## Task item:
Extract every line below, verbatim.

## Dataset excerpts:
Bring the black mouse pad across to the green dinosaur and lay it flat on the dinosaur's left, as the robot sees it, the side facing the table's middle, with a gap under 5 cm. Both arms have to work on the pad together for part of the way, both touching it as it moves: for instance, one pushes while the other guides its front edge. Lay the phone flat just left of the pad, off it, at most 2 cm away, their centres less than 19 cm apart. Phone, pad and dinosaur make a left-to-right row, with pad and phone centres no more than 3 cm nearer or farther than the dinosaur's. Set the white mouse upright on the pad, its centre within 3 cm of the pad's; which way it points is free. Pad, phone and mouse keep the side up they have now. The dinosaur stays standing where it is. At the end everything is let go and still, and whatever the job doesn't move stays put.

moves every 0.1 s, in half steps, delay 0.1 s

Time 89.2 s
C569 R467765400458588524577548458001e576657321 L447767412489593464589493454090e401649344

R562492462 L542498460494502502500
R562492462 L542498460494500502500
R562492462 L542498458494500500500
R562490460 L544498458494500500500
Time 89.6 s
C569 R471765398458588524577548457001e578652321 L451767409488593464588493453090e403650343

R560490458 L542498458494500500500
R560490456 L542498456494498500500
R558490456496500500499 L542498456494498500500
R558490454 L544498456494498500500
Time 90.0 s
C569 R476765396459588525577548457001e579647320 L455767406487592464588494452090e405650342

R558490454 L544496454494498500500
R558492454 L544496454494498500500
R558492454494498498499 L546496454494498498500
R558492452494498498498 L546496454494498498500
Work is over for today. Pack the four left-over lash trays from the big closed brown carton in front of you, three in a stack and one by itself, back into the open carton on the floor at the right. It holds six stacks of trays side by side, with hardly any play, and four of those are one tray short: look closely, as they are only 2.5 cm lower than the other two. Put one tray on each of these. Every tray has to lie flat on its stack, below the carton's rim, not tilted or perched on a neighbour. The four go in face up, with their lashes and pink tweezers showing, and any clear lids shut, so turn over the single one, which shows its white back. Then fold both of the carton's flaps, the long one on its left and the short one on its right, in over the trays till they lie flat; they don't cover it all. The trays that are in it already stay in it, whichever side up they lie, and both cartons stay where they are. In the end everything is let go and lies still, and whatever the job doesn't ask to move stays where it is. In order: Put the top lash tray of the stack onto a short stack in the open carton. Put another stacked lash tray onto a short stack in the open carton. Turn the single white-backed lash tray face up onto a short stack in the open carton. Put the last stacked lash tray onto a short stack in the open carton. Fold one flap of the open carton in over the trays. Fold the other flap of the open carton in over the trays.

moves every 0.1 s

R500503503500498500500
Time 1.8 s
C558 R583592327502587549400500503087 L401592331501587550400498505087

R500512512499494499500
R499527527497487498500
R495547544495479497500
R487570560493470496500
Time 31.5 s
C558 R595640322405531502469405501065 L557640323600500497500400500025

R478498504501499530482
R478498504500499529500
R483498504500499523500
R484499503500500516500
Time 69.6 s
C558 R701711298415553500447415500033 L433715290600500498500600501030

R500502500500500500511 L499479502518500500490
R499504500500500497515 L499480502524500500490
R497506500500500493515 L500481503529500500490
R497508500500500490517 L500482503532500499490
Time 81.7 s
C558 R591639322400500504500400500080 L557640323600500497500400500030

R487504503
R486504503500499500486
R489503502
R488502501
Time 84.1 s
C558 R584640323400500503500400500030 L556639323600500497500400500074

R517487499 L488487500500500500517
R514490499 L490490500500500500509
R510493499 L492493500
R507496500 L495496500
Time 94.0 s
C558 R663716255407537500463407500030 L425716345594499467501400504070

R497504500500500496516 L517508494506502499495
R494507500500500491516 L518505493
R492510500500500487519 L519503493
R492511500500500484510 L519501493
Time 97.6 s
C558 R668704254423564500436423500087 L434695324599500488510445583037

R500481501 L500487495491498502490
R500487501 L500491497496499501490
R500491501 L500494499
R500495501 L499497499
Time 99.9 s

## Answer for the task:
Bring the black mouse pad across to the green dinosaur and lay it flat on the dinosaur's left, as the robot sees it, the side facing the table's middle, with a gap under 5 cm. Both arms have to work on the pad together for part of the way, both touching it as it moves: for instance, one pushes while the other guides its front edge. Lay the phone flat just left of the pad, off it, at most 2 cm away, their centres less than 19 cm apart. Phone, pad and dinosaur make a left-to-right row, with pad and phone centres no more than 3 cm nearer or farther than the dinosaur's. Set the white mouse upright on the pad, its centre within 3 cm of the pad's; which way it points is free. Pad, phone and mouse keep the side up they have now. The dinosaur stays standing where it is. At the end everything is let go and still, and whatever the job doesn't move stays put.

moves every 0.1 s, in half steps, delay 0.1 s

Time 89.2 s
C569 R467765400458588524577548458001e576657321 L447767412489593464589493454090e401649344

R562492462 L542498460494502502500
R562492462 L542498460494500502500
R562492462 L542498458494500500500
R562490460 L544498458494500500500
Time 89.6 s
C569 R471765398458588524577548457001e578652321 L451767409488593464588493453090e403650343

R560490458 L542498458494500500500
R560490456 L542498456494498500500
R558490456496500500499 L542498456494498500500
R558490454 L544498456494498500500
Time 90.0 s
C569 R476765396459588525577548457001e579647320 L455767406487592464588494452090e405650342

R558490454 L544496454494498500500
R558492454 L544496454494498500500
R558492454494498498499 L546496454494498498500
R558492452494498498498 L546496454494498498500
Work is over for today. Pack the four left-over lash trays from the big closed brown carton in front of you, three in a stack and one by itself, back into the open carton on the floor at the right. It holds six stacks of trays side by side, with hardly any play, and four of those are one tray short: look closely, as they are only 2.5 cm lower than the other two. Put one tray on each of these. Every tray has to lie flat on its stack, below the carton's rim, not tilted or perched on a neighbour. The four go in face up, with their lashes and pink tweezers showing, and any clear lids shut, so turn over the single one, which shows its white back. Then fold both of the carton's flaps, the long one on its left and the short one on its right, in over the trays till they lie flat; they don't cover it all. The trays that are in it already stay in it, whichever side up they lie, and both cartons stay where they are. In the end everything is let go and lies still, and whatever the job doesn't ask to move stays where it is. In order: Put the top lash tray of the stack onto a short stack in the open carton. Put another stacked lash tray onto a short stack in the open carton. Turn the single white-backed lash tray face up onto a short stack in the open carton. Put the last stacked lash tray onto a short stack in the open carton. Fold one flap of the open carton in over the trays. Fold the other flap of the open carton in over the trays.

moves every 0.1 s

R500503503500498500500
Time 1.8 s
C558 R583592327502587549400500503087 L401592331501587550400498505087

R500512512499494499500
R499527527497487498500
R495547544495479497500
R487570560493470496500
Time 31.5 s
C558 R595640322405531502469405501065 L557640323600500497500400500025

R478498504501499530482
R478498504500499529500
R483498504500499523500
R484499503500500516500
Time 69.6 s
C558 R701711298415553500447415500033 L433715290600500498500600501030

R500502500500500500511 L499479502518500500490
R499504500500500497515 L499480502524500500490
R497506500500500493515 L500481503529500500490
R497508500500500490517 L500482503532500499490
Time 81.7 s
C558 R591639322400500504500400500080 L557640323600500497500400500030

R487504503
R486504503500499500486
R489503502
R488502501
Time 84.1 s
C558 R584640323400500503500400500030 L556639323600500497500400500074

R517487499 L488487500500500500517
R514490499 L490490500500500500509
R510493499 L492493500
R507496500 L495496500
Time 94.0 s
C558 R663716255407537500463407500030 L425716345594499467501400504070

R497504500500500496516 L517508494506502499495
R494507500500500491516 L518505493
R492510500500500487519 L519503493
R492511500500500484510 L519501493
Time 97.6 s
C558 R668704254423564500436423500087 L434695324599500488510445583037

R500481501 L500487495491498502490
R500487501 L500491497496499501490
R500491501 L500494499
R500495501 L499497499
Time 99.9 s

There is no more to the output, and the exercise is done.